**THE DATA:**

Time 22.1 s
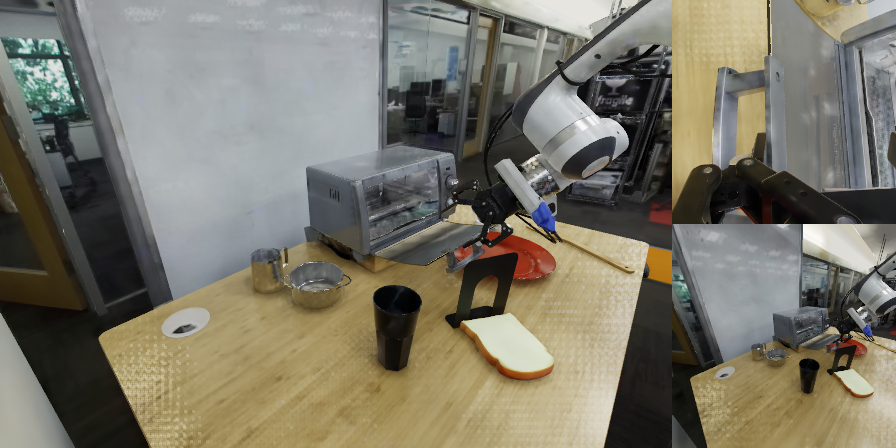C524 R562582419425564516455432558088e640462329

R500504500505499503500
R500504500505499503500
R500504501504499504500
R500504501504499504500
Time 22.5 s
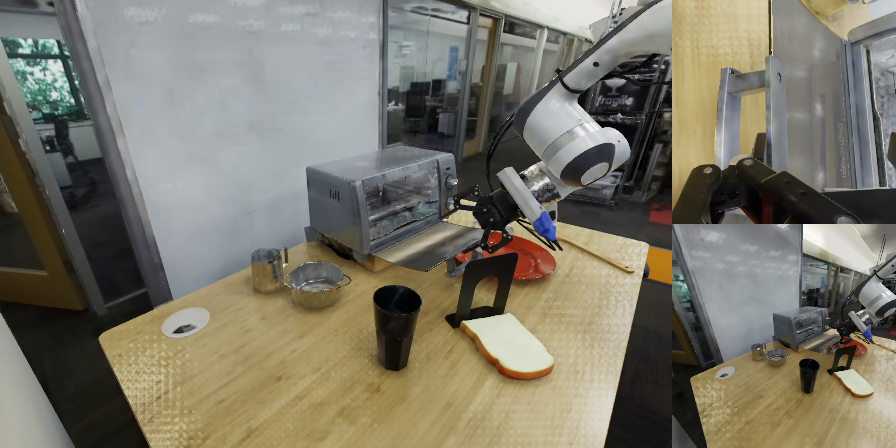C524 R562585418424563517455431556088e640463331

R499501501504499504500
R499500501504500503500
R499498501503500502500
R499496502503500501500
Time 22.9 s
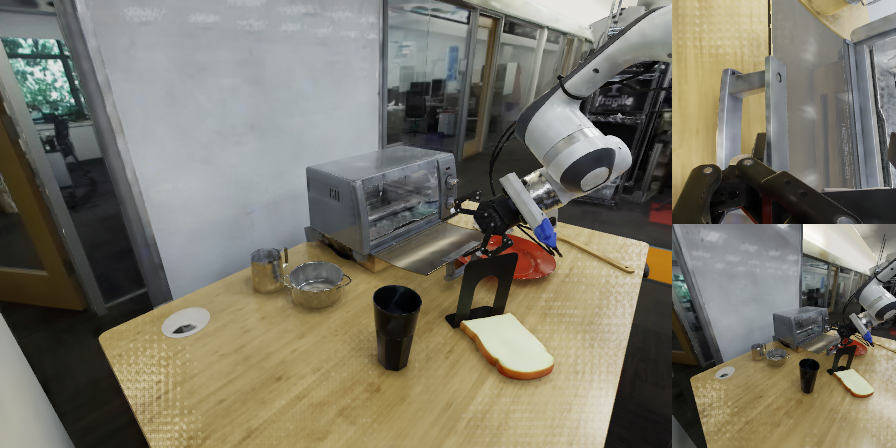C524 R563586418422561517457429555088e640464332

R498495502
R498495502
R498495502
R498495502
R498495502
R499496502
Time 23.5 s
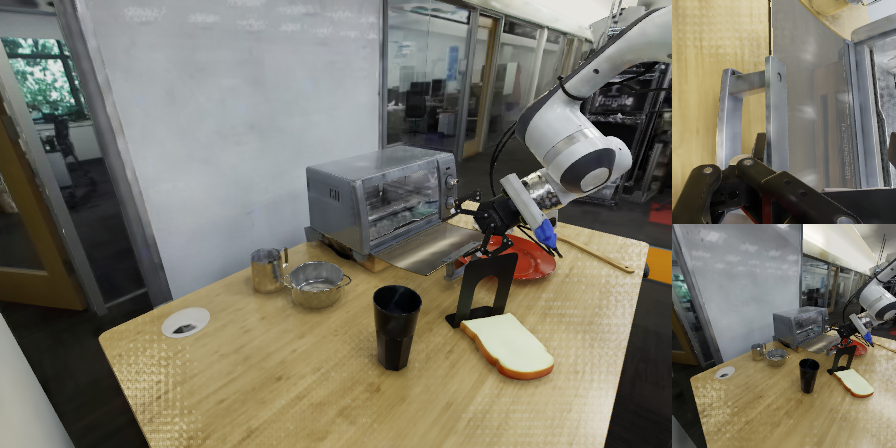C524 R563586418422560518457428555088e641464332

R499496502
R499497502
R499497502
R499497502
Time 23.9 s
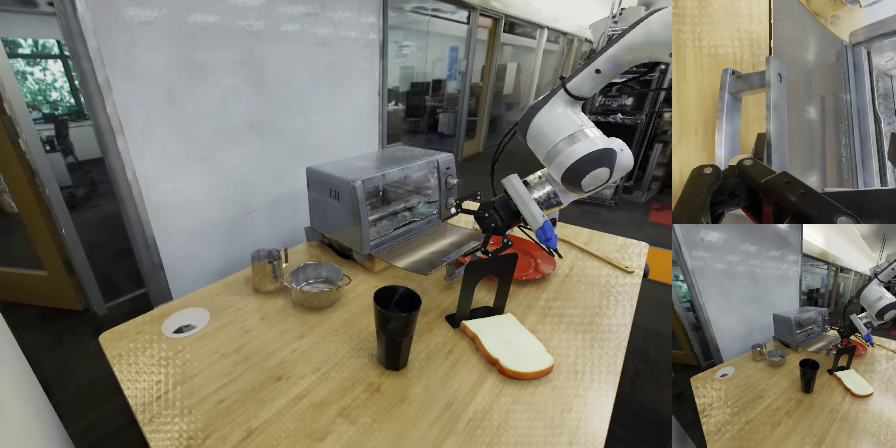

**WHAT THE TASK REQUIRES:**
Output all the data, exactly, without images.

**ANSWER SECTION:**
Time 22.1 s
C524 R562582419425564516455432558088e640462329

R500504500505499503500
R500504500505499503500
R500504501504499504500
R500504501504499504500
Time 22.5 s
C524 R562585418424563517455431556088e640463331

R499501501504499504500
R499500501504500503500
R499498501503500502500
R499496502503500501500
Time 22.9 s
C524 R563586418422561517457429555088e640464332

R498495502
R498495502
R498495502
R498495502
R498495502
R499496502
Time 23.5 s
C524 R563586418422560518457428555088e641464332

R499496502
R499497502
R499497502
R499497502
Time 23.9 s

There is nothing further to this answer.